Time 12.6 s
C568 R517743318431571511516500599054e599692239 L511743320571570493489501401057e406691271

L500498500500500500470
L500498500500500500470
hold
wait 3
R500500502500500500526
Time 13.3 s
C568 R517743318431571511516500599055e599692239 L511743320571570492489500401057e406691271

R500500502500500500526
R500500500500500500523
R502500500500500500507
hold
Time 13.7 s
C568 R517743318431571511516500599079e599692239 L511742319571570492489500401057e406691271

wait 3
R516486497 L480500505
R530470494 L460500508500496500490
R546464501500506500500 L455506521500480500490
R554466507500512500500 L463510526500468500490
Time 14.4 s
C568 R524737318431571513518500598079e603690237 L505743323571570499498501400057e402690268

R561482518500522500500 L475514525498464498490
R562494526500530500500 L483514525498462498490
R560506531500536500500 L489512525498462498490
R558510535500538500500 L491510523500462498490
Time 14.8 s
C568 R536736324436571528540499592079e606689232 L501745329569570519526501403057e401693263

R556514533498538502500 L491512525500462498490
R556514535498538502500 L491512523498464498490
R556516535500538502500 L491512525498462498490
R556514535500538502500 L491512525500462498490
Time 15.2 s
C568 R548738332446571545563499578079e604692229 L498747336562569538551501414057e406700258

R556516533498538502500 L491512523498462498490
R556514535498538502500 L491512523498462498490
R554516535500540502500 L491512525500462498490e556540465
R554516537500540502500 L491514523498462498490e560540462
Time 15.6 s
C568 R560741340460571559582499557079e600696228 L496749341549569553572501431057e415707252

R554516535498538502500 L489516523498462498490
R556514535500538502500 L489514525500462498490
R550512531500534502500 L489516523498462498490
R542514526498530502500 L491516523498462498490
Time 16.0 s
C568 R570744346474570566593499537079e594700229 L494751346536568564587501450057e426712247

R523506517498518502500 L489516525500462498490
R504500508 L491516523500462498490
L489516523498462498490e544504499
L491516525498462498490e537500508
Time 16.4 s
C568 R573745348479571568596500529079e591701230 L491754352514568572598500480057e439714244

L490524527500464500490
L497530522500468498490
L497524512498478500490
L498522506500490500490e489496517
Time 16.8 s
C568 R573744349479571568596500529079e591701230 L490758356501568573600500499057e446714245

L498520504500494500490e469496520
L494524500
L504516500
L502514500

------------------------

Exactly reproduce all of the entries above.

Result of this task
Time 12.6 s
C568 R517743318431571511516500599054e599692239 L511743320571570493489501401057e406691271

L500498500500500500470
L500498500500500500470
hold
wait 3
R500500502500500500526
Time 13.3 s
C568 R517743318431571511516500599055e599692239 L511743320571570492489500401057e406691271

R500500502500500500526
R500500500500500500523
R502500500500500500507
hold
Time 13.7 s
C568 R517743318431571511516500599079e599692239 L511742319571570492489500401057e406691271

wait 3
R516486497 L480500505
R530470494 L460500508500496500490
R546464501500506500500 L455506521500480500490
R554466507500512500500 L463510526500468500490
Time 14.4 s
C568 R524737318431571513518500598079e603690237 L505743323571570499498501400057e402690268

R561482518500522500500 L475514525498464498490
R562494526500530500500 L483514525498462498490
R560506531500536500500 L489512525498462498490
R558510535500538500500 L491510523500462498490
Time 14.8 s
C568 R536736324436571528540499592079e606689232 L501745329569570519526501403057e401693263

R556514533498538502500 L491512525500462498490
R556514535498538502500 L491512523498464498490
R556516535500538502500 L491512525498462498490
R556514535500538502500 L491512525500462498490
Time 15.2 s
C568 R548738332446571545563499578079e604692229 L498747336562569538551501414057e406700258

R556516533498538502500 L491512523498462498490
R556514535498538502500 L491512523498462498490
R554516535500540502500 L491512525500462498490e556540465
R554516537500540502500 L491514523498462498490e560540462
Time 15.6 s
C568 R560741340460571559582499557079e600696228 L496749341549569553572501431057e415707252

R554516535498538502500 L489516523498462498490
R556514535500538502500 L489514525500462498490
R550512531500534502500 L489516523498462498490
R542514526498530502500 L491516523498462498490
Time 16.0 s
C568 R570744346474570566593499537079e594700229 L494751346536568564587501450057e426712247

R523506517498518502500 L489516525500462498490
R504500508 L491516523500462498490
L489516523498462498490e544504499
L491516525498462498490e537500508
Time 16.4 s
C568 R573745348479571568596500529079e591701230 L491754352514568572598500480057e439714244

L490524527500464500490
L497530522500468498490
L497524512498478500490
L498522506500490500490e489496517
Time 16.8 s
C568 R573744349479571568596500529079e591701230 L490758356501568573600500499057e446714245

L498520504500494500490e469496520
L494524500
L504516500
L502514500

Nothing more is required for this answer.